Some scholars such as Wallace-Hadrill have proposed that this special prominence of the Sicambri among the likely ancestors of the Merovingians must indicate that the Merovingian dynasty believed itself to be specifically descended from them.

==Sicambri in the Frankish origins myth==
A tradition which Gregory of Tours reports to have been widely believed, was that the Franks, like the Romans, descended from the ancient Trojans. In some versions of this myth the name of the Sicambri seems to have had a role. According to this myth, after the fall of Troy, the ancestors of the Franks moved first to the Danube, in Roman Pannonia, and from there to the Rhine valley. Later mediaeval authors writing in the seventh and eighth centuries reported more elaborate and fanciful versions of this Pannonia myth, and one version mentions a Frankish city in Pannonia called Sicambria.

The Liber Historiae Francorum, written in 727 AD, asserts that after Troy's fall, two leaders called Priam and Antenor lead some 12,000 men to the river Tanais (now called the Don, in Russia) and from there they settled in Pannonia, which the author wrongly understood to adjoin the Sea of Azov. In Pannonia they constructed a city called Sicambria. A Roman emperor called Valentinian, offering remission of taxes, incited the Franks to fight the Alans in the Maeotic Swamps on the Sea of Azov. But after the tax remission elapsed the Franks killed Valentinian's tax collectors, leading to a battle in which king Priam died. The Franks then left Pannonia behind for the Rhine valley. (The Chronicle of Fredegar, in contrast, asserts that these Trojan Franks founded a city on the Rhine named after their ancestral city of "Troy". This apparently refers to Xanten, the fort built to confront the Sicambri, and known in Latin as Colonia Ulpia Traiana, after the emperor Trajan.)

These legends are rejected by modern scholars since there is no evidence that the Franks originated anywhere other than the Rhine valley.

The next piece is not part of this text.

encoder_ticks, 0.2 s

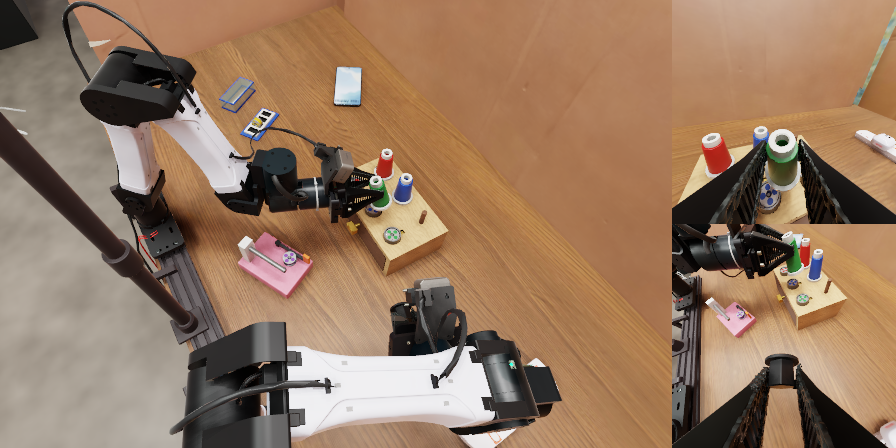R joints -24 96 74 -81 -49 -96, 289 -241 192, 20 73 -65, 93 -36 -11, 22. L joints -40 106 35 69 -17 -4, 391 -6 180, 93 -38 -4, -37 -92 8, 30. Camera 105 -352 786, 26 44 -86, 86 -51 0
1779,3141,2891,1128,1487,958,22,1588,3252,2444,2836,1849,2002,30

Scholars have nevertheless made various speculations about the original sources of the myth, which may have included misunderstandings of real events. For example, Ian Wood has suggested that the claim of Trojan ancestry, and thus kinship with the Romans, may have been encouraged by Roman diplomacy, because a similar story seems to have developed for the Burgundians in this period.